You glance at the store again before keeping your eyes on the ground. At times like this, you wish you had insisted on following Peter to the store. There was just something about this man that really rubbed you the wrong way and the fact that he was still staring at you definitely made you feel more uncomfortable too.

“Waiting for my boyfriend.” You finally answer, hoping the man would just stop advancing towards you but your hope is crushed when that prompted the man to step even closer. So close, he is now standing a few centimeters away from you and you can feel his presence. It makes your stomach churn and your heart starts to race.

The man lets out a scoff. “Boyfriend, really? I’ve heard of that multiple times.” The man leans in so close, every single time he breathes out, you can feel it on your face and you flinch. He lets out a dark chuckle. “You have quite the look on you.” He eyes you and just as you are about to make a run, the man grabs on to your arm, slamming it on the pole behind you causing you to let out yet another startled yelp. “I think I’m going to have some fun with you.”

You struggle to pull your arm and right at this point in time, you forgot all self-defense classes you have taken and tried your hardest to pull your arm away from him. The man chuckles once more, pressing his nose to your cheek. You move your head away from him but he uses his free hand to grab on to your chin so that you are staring at him instead.

“I like it when they struggle.” He licks his lips and just as he is about to press his lips against yours, something pulls him off of you and he is pulled back by an unknown force. You immediately drop to the floor, on your knees, shaking and tears are streaming down your face. Everything that happened after that became a blur – you did not even hear the man screaming for help – you are consumed with fear.

“If I see you anywhere near this area again, I will be using more than just my fists.” Peter all but threatens before shooting his web towards the man, keeping him placed against the wall. He immediately tells Karen to lodge a police report.

Peter rushes over to you and immediately gathers you in his arms. You flinch and let out a gasp when Peter brings you into his embrace. “Hey, hey, it’s me. It’s Peter, Peter Parker.” He whispers to you and the moment you hear Peter’s voice and feel his safe arms around you, you start to sob, wounding your arms around his waist, crying against his chest. “It’s alright, I’m here, it’ll be alright now.” Peter rubs your back soothingly, kissing your temple and making sure you know that he will never leave you alone ever again.
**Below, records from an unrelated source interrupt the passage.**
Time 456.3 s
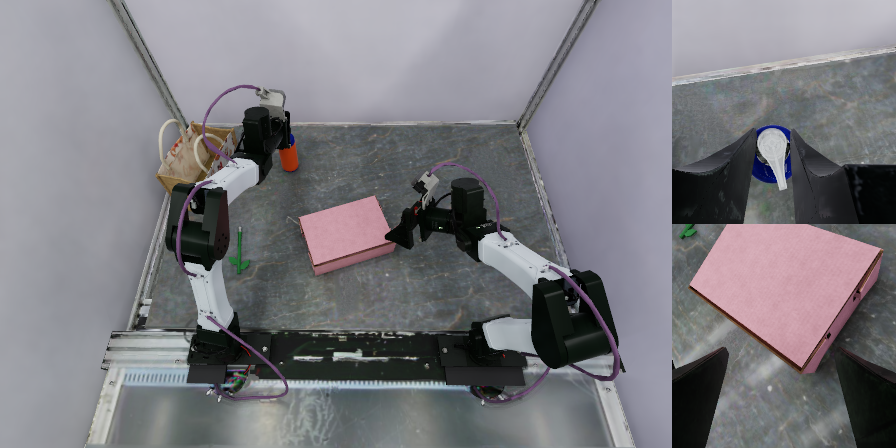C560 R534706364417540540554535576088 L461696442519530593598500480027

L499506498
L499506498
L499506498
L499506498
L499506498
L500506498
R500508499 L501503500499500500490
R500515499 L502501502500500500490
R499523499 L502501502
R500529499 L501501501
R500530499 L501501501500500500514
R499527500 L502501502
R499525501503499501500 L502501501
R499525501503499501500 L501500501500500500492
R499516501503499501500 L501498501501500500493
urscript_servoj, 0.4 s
It takes a while for you to stop crying but once you did, you finally pull away from Peter. He is looking at you with concern and love. He wipes the remaining tears away from your cheeks and presses his forehead against you.

“Are you alright now, Y/N?” Peter asks and you nod your head slowly. Thankful for whoever came to save you. “I’m glad you are safe.” Peter pulls back to stroke your cheek softly. “I am so, so sorry, Y/N.”

You shake your head, taking his hand in to yours. “Can we forget this ever happened?” You ask him instead. “Our entire day had gone really well too. I just, can we go home now?” You plead and Peter nods his head. He helps you up and wraps his arm around you, pulling you close to him.

“Yeah, yeah, of course, let’s get you back home.” Peter replies as he carefully guides you back home. Right at that moment, Peter feels very guilty even if he had managed to reach you in time. That had been the only one to comfort him – the fact that he had managed to reach you in time and save you from that man.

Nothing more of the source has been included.